On pouvait compter sur Lili… elle avait bien pensé à nous… un petit panier entier de sandwichs !… et pas « ersatz » comme à Berlin, des vrais au beurre ! plus des tartines de foie gras… la preuve qu'ils avaient ce qu'ils voulaient !… comment ?… je voyais pas encore… mais je me doutais… d'un condé l'autre… déjà le faux miel, les cigarettes, la marmite du Tanzhalle , et les boules chez l'épicière, on commençait à se défendre… en tapant dans l'armoire d'Harras, carrément, on manquerait de rien… le tout, dans les circonstances difficiles, même très, s'accrocher à des passionnés, donnant, donnant, qu'ils comptent sur vous… « pour soulever la Terre donnez-moi un levier ! » criait Archimède… apportez au fumeur privé, de quoi bourrer sa pipe, il vous livrera les Halles… le fumeur privé est capable de tout, vous trouve tout, vole tout…

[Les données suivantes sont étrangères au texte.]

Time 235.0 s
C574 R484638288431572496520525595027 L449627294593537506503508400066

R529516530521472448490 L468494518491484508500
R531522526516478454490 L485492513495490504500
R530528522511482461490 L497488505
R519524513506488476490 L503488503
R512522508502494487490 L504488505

Dans l'armoire d'Harras y avait au moins trois ans de tabac… dix ans de « Navy Cut » et « Craven »… six mois de « Lucky »… je nous voyais devenir tous, gras… ils pouvaient attendre les perfides, cul-de-jatte, Kracht, Isis, et autres !… c'était leur plan de nous fatiguer, qu'on en puisse plus… et la diplomatie alors ? vous trouvez un petit compromis, vous pouvez attendre… nous le stock d'Harras… les hommes se fatiguent de tout, même des plus agressifs cocktails… tandis que le perlo, pardon !… est presque plus demandé que la vie !… à l'exécution capitale, à choisir, rhum ?… tabac ?… la cigarette gagne… je voyais, par notre petit moyen, qu'on arriverait parfaitement à se passer de nos tickets… seulement sûr ils deviendraient infects du moment où ils verraient bien qu'on les enquiquine… on pouvait même assez prévoir qu'ils deviendraient sauvages… pour nous donc c'était pas trop tôt d'aviser le moyen de foutre le camp… avant qu'ils nous jouent je ne sais quoi ? certainement j'avais une idée… deux… trois… quatre… je suis pas malin mais je me doute… je suis pas optimiste… je pesais le pour… le contre… depuis des mois… sans mettre personne au courant… ni Lili… ni La Vigue… on verrait ! là dans l'instant même je me demandais ce qu'elles avaient pu se dire… d'abord dans notre réduit de tour, et puis là-haut chez l'héritière ? pas qu'interrogé les tables !… elles avaient goûté, et très bien, la preuve les feuilletés à la fraise, confit d'oie, sardines, pain blanc, tout ce que Lili avait prélevé pour nous… il y en avait, il paraît, dix fois autant !…
« Et la gitane ? »
C'est pas la table, c'est un guéridon !… qu'elle l'avait fait remuer, un pied, l'autre…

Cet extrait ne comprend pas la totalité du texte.